Наконец-то по решению мэрии отец был награжден орденом со следующей прекрасной формулировкой: «В 1871-1872 гг. благодаря его преданности и стараниям для Франции были сохранены четыреста французов. Он был инициатором и участником многих общественных начинаний. Сорок лет проработал в промышленности». Рабочие отнеслись к этому награждению тепло и торжественно, что было для отца дороже всего. Многочисленные делегации с букетами цветов и классическими бронзовыми статуэтками сменяли друг друга в его кабинете; он получил также множество писем от ткачей, прядильщиков, и везде звучало: «Браво, месье Эрнест, хоть на этот раз правительство поступило по справедливости…» С приятным волнением наблюдал я, как этот скромный человек был по достоинству оценен теми, кем он руководил, я делал вывод, что трудолюбие, бескорыстие, справедливость по-прежнему высоко ценятся французскими рабочими. Отец, естественно, дал банкет всему персоналу в ангаре, где обрабатывали шерсть, и открыл бал в паре с Филоменой, самой старой из эльзасцев, которую в 1871 году девочкой привезли в Эльбёф на тачке. Несколько недель спустя он подал в отставку. Здоровье у него было неважным, и с привычной щедростью он уступал мне свое место, тем более что у меня уже была семья.
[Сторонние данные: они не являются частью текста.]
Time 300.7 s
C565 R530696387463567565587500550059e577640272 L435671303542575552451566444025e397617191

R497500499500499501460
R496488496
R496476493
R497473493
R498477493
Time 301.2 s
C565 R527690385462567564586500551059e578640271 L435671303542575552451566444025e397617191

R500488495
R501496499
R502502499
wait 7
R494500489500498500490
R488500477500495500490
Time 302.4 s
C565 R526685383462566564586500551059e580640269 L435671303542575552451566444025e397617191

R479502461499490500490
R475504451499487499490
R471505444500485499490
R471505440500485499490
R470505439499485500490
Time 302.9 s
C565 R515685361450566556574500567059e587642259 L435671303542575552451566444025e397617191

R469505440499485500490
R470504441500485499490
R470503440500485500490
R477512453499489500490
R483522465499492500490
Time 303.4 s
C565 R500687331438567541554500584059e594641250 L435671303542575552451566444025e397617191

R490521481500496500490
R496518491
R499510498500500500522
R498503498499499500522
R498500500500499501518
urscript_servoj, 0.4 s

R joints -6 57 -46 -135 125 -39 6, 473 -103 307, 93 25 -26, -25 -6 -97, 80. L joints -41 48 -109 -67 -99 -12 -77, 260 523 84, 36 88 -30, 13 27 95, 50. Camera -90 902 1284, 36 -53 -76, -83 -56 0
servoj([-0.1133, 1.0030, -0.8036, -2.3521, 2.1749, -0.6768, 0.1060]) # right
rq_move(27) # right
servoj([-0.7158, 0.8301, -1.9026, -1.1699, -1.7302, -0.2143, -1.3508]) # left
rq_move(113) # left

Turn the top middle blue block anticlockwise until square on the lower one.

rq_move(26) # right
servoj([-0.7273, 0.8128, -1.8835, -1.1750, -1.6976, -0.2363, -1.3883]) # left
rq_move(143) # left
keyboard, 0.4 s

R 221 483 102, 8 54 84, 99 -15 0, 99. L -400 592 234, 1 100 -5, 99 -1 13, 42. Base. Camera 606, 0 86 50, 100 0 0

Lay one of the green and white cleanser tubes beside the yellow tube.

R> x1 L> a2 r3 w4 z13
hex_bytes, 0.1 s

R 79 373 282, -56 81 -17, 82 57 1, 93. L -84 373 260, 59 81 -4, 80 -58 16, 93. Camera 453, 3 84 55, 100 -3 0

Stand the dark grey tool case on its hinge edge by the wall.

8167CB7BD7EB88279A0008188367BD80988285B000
Да и сам я становился «старшим». Двое из моих молодых кузенов, Пьер Эрзог и Андре Френкель, сдав экзамены на степень бакалавра и отбыв воинскую повинность, пришли в 1912 году на фабрику. Оба закончили Школу офицеров запаса, новое учебное заведение, которого не было в годы моей службы. Пьер стал пехотинцем, Андре — пешим егерем. Отныне я был спокоен за будущее фабрики. С Робером Френкелем мы образовали дружную и увлеченную команду, воодушевленную общими взглядами. Пьер и Андре имели самые возвышенные представления об обязанностях руководителя фабрики по отношению к рабочим, служении интересам нации, долге самопожертвования. Я был так счастлив найти единомышленников, что забыв на несколько месяцев о вечно кровоточащей в сердце ране — несостоявшемся литературном призвании. Тем паче что я больше не писал — быв слишком занят. Все предсказывало мне карьеру крупного предпринимателя, управляющего своим маленьким царством и вполне этим счастливого.
В мае 1914-го на улице Ампер родился наш первенец; Жанина тяжело болела — открылось сильное кровотечение, и она была очень слаба, но радовалась появлению на свет ребенка. Английская няня, особа средних лет, рыжая, властная, вошла в дом. С нею в конце июня мы вернулись в Эльбёф. В поезде, стоявшем на вокзале Сен-Лазар, открыв номер «Тан», я прочитал в «Последних известиях» об убийстве в Сараеве эрцгерцога, наследника престола Австро-Венгрии, и его жены и сказал об этом Жанине.
— Кого убили?
— Эрцгерцога Франца-Фердинанда.
Она осталась безразличной.
Эта новость и эта минута положили конец нашему мирному счастью, но разве можно было это предугадать?
Все первую половину июля нас занимали бутылочки молока и прибавка в весе ребенка, мы только об этом и говорили. Неожиданно Жанина оказалась очень хорошей матерью, и это открытие изменило отношение к ней моей семьи.
— До сих пор, — сознался мне дядя Эдмон, — я смотрел на нее как на чужестранку, завезенную вещь, утиное яйцо или даже яйцо экзотической птицы, но теперь принимаю ее в нашу семью.
Фабрика продолжала работу, заканчивался выпуск очередной коллекции тканей, и мы строили планы на отпуск. К 20 июля сообщения газет стали тревожными. Писали об ультиматуме, предъявленном Сербии. Но идея войны в масштабах Европы даже не приходила нам в голову… Два дня спустя пришлось все-таки такую возможность допустить.